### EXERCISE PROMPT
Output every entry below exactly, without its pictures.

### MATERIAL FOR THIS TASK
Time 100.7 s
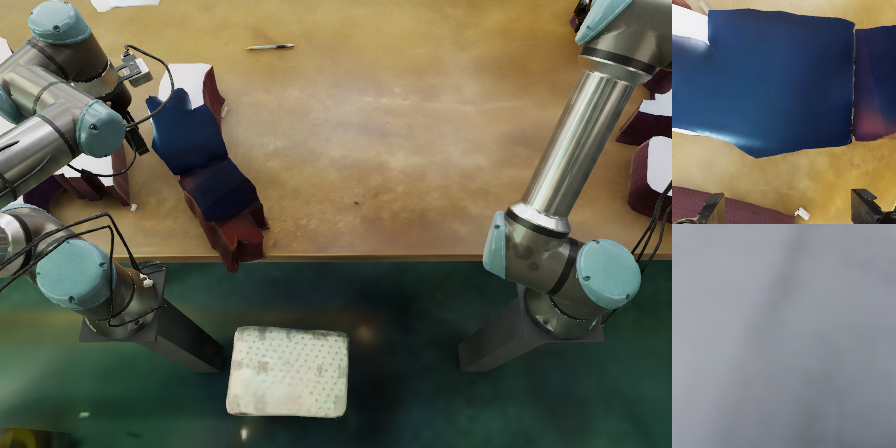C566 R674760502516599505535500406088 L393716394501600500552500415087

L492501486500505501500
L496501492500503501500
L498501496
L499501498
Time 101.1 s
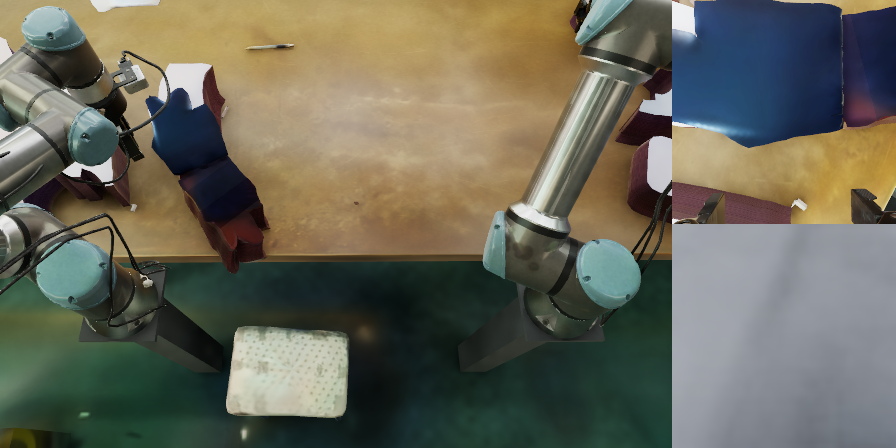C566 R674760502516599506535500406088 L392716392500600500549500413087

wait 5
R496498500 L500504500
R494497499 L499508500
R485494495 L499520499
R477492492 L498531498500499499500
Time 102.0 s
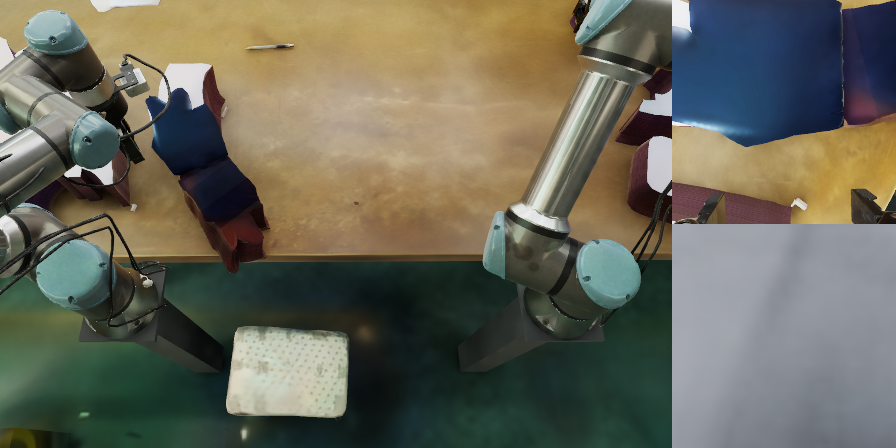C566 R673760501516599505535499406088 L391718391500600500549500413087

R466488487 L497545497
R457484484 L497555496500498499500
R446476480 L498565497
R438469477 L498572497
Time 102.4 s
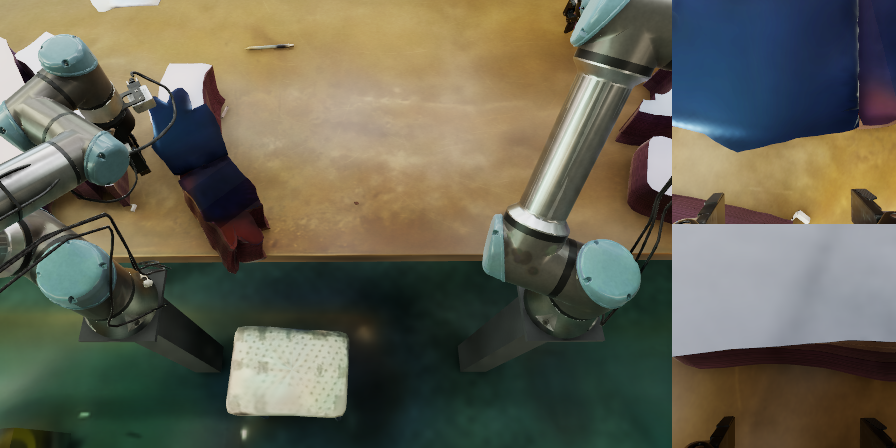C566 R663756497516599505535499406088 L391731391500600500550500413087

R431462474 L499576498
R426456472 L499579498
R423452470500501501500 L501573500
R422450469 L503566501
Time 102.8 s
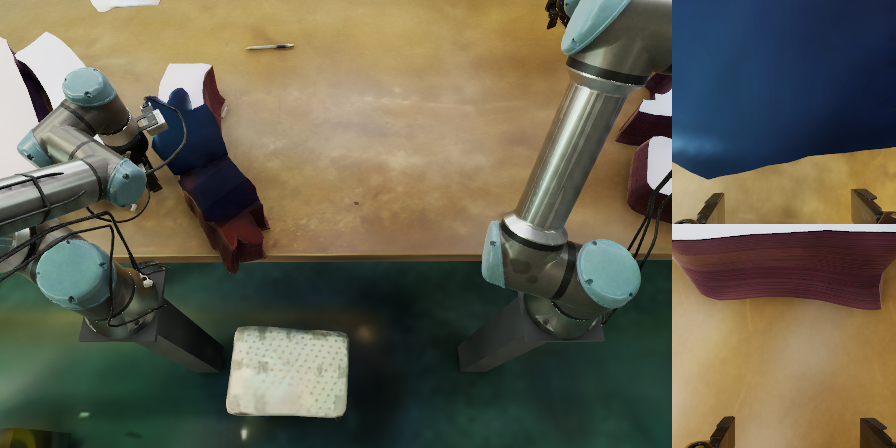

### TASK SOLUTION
Time 100.7 s
C566 R674760502516599505535500406088 L393716394501600500552500415087

L492501486500505501500
L496501492500503501500
L498501496
L499501498
Time 101.1 s
C566 R674760502516599506535500406088 L392716392500600500549500413087

wait 5
R496498500 L500504500
R494497499 L499508500
R485494495 L499520499
R477492492 L498531498500499499500
Time 102.0 s
C566 R673760501516599505535499406088 L391718391500600500549500413087

R466488487 L497545497
R457484484 L497555496500498499500
R446476480 L498565497
R438469477 L498572497
Time 102.4 s
C566 R663756497516599505535499406088 L391731391500600500550500413087

R431462474 L499576498
R426456472 L499579498
R423452470500501501500 L501573500
R422450469 L503566501
Time 102.8 s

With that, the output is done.